36.(b) As for adding back the pre-paid fees of $8,280, it was submitted by Mr Brereton that this was an entirely legitimate use of funds which came, in any event, from Mr L’s post-separation income and it should not be added back as an asset. I accept this. Even so, it does mean that in looking at Mr L’s future support of the children as a s 75(2) factor, at least so far as 2003 is concerned, he will not have those fees to pay from his income.
37.(c) The value of Mr L’s entitlement to superannuation is effected by a dispute about the value of the interest in WRI. That flows, in turn, from the arrangements to fund the purchase of the Noosa unit, referred to earlier. Upon the sale of the unit Mr L repaid his loan from the Unit Trust of $400,000 (or thereabouts), WRI redeemed its units in the Unit Trust – at cost - for $400,000, and Mr L then redeemed his preference shares in WRI for $400,000 which he used to repay the loan from his employer. Mr Spring pointed out that though the units held by WRI were redeemed at cost, the Trust Deed provides that capital units should be redeemed at a ‘fair value’. As he saw it, a fair value for the units was $447,500 and so he notionally adjusted the value of WRI by $47,500. When formation expenses are deducted, the realisable value of the assets of WRI are $45,342 and that is the amount Mr Lethbridge contends should be included as an asset here.

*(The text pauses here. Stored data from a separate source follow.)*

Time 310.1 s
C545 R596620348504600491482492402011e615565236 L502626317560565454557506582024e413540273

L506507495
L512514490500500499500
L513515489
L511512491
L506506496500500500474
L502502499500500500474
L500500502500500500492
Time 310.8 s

But I think this produces an artificial result and I reject it. The fact is, as Mr Brereton pointed out, the transaction did not proceed along these lines. I would add that the profit on the sale of the unit is to be found in the money in the solicitors trust account and in Ms L’s paid costs, both of which will be included in the asset list, not elsewhere. In any event, as Mr Brereton established during cross-examination of Mr Spring, capital gains tax – in the order of $14,250 – would have to be brought to account if this line of thinking is adopted.

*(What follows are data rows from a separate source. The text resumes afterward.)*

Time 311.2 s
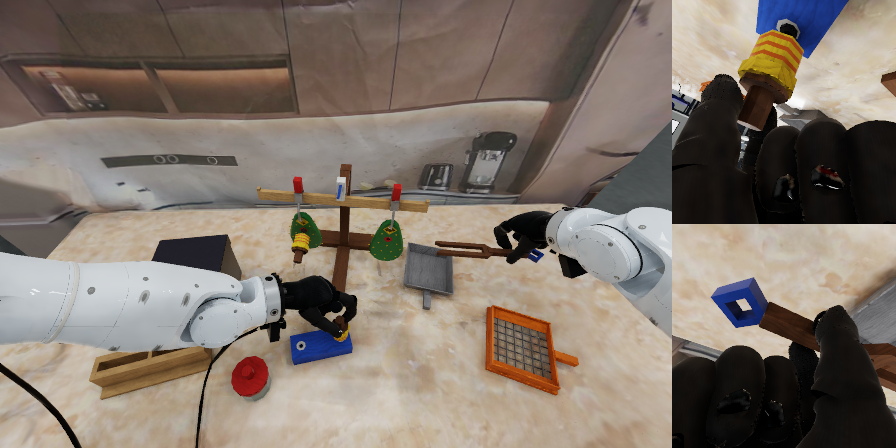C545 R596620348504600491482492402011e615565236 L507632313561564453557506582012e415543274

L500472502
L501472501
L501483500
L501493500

38. As the gross value of the superannuation entitlement, I shall adopt $421,180. Were Mr L to take this entitlement under the age of 55 years, there would be no tax-free threshold and the balance after tax at 21.5% would be $330,626. On the other hand, if he takes it over the age of 55 years, he would have the advantage of a tax-free threshold of $105,843 and, with tax at the rate of 16.5%, he would be entitled to receive net $369,149. At this stage, I shall include the value of the Fund at the gross figure.
Assets – non-superannuation
House at U 1,100,000
The Argyle Partnership Trust Account 17,791
WRI Pty Ltd NIL
Total: 1,117,191
Mr L’s other assets – non superannuation
St George Savings Account 5,237
St George Cheque Account 30,000
Shares 9,538
1998 BMW motor vehicle 19,000
Furniture and contents 10,000
Watch 150
Paid legal costs 80,428
Total: 154,353
Less liabilities
L Unit Trust 33,380
BMW Finance 10,000 43,380
Total net: 110,973
Ms L’s other assets – non superannuation
Bank accounts 400 E
NRMA shares 1,053
Shares in Singtel Ltd 1,008
1999 Honda motor vehicle 13,000
Furniture and contents – U home 20,000
Jewellery 3,000
Partial property settlement 4,000
Paid legal costs 10,156
Total: 52,617
Less liabilities
Loan from father 500
Total net: 52,117
Assets – superannuation fund
L Superannuation Fund 421,180
Resources
Mr L - BANK 4 KEEP scheme 41,000
Ms L nil
Total net assets non-superannuation 1,280,281
Total current superannuation (gross) 421,180
1,701,461
Evaluation of contributions
39. Submissions proceeded on the assumption that a global approach would be taken to assessing contributions and I think that appropriate to the case.
40. In the 22 years or thereabouts since their relationship began, each has made contributions, to one extent or another, that fall within s 79(4)(a) – (c).
41. Mr L maintained continuity of employment throughout that time in investment banking and gained, as a result, considerable expertise and competence in that field. His earnings were high, augmented as they were by bonuses at the discretion of his employer. Mr Brereton put the argument on his behalf that his substantial earnings arose in large part from the use of special skills and abilities to earn bonuses over and above his salaried remuneration. But I do not assess this as a case coming within that concept as it was discussed in Ferraro and Ferraro (1993) FLC 92-235 and the well-known cases that followed. In other words, I do not see his competence as an employee involving special skills thereby attracting an added or extra weighting in an assessment of his contributions. By the same token, I do think the high level of his earnings has to be recognised. Plainly that income has been applied for the common benefit of the family, including the accumulation of superannuation and increasing the equity in their various homes; for example, the mortgage over the U home was able to be discharged within five years or thereabouts of purchase and was brought to a close by a relatively substantial lump sum bonus payment. Also, the terms of his employment over the years enabled him to borrow money at concessional rates of interest and those loans were applied to the building up of their assets – ultimately, for the most part, finding their way into the interest they now have in the U home.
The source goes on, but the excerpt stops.